Arsenal beat West Ham 1-0 at the London Stadium on Sunday after Callum Wilson thought he had salvaged a stoppage-time equaliser only for VAR to overturn the goal following a review by referee Chris Kavanagh, who ruled Arsenal goalkeeper David Raya had been impeded by West Ham substitute Pablo.
Nuno Espirito Santo, who has overseen an upturn in results since mid-January, stood in the mixed light after the defeat and insisted the club must keep perspective: "must remain humble." He added, "First of all, we are playing against one of the best teams in the league, in this moment," and warned of Arsenal's recent form. "In the past five or six games, they won against Manchester United, they drew in Bournemouth playing well, they won at home two times - Wolves and Burnley - and for that we have a big respect." He closed by saying, "We can't think in a different way. We have to keep this mentality. We must remain humble. Nothing has changed. We have to prepare for an important game."
The immediate price of the overturned finish was not just three points but a much harsher arithmetic. Opta's supercomputer rated West Ham's chance of relegation at 86.65% in one report and 86.7% in an Opta Analyst update after the match. Betting site PricedUp placed the club at 1/7 to go down. An analysis published earlier put West Ham a point adrift of safety in 18th place and warned the club would be relegated to the second tier for the first time since 2012 if they dropped; that piece also noted Spurs were due to host Leeds in north London later that night, a result that could leave West Ham four points from safety.
The numbers reflect how fragile West Ham's position has been this season. The side suffered five losses in six games in the autumn and a 10-game winless streak during the winter. By mid-January they were third from bottom, seven points off safety after taking 14 points from 21 games. Since 16 January, however, the team has taken 22 points from 15 games, and Opta Analyst rates them the 17th best team in the league since Nuno's appointment — a clear improvement on earlier form.

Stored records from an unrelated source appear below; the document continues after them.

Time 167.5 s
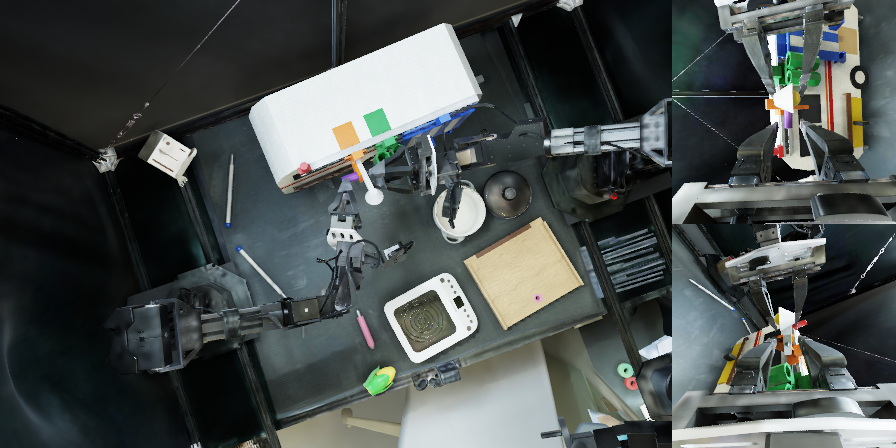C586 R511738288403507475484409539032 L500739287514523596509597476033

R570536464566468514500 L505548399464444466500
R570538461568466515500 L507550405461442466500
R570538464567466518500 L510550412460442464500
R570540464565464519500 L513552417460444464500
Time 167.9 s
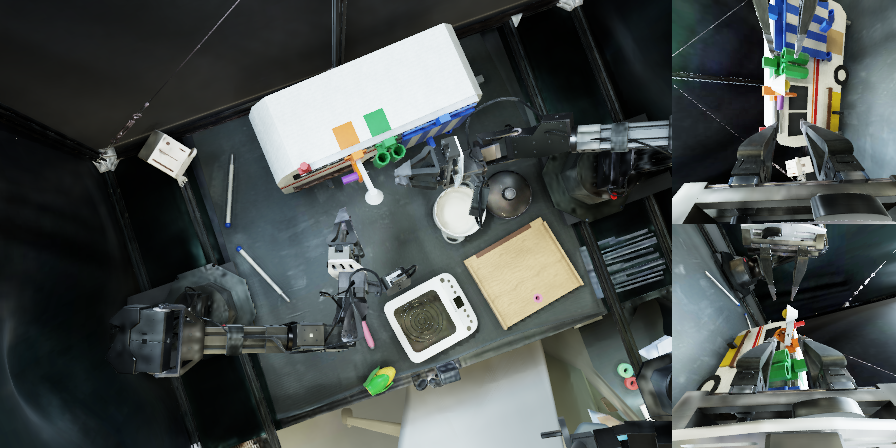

That improvement is the sharp edge of the story: the club has narrowed the gap in results but the mathematical estimate of relegation remains large. The tension is literal — one marginal VAR call removed what looked like a priceless point, and the formulae that govern relegation probabilities do not care about momentum, only outcomes. West Ham have shown they can grind results; yet the supercomputer and bookmakers still place relegation as the likeliest finish.
With west ham fixtures running down, every small decision and every overturned goal has outsized consequence. If Tottenham won their match against Leeds, West Ham would be four points from safety, a margin that would turn a single late equaliser into a season-defining swing. Nuno's demand to "remain humble" is as much about attitude as arithmetic; the club needs both to reverse the odds.
Factually, the conclusion is stark: despite an improved run that has earned them points and praise, the balance of probabilities still points toward relegation — Opta's 86.7% rating and PricedUp's 1/7 price make that the likeliest outcome unless West Ham convert emphatic on-field gains into a string of wins and snappingly better results in the fixtures that remain.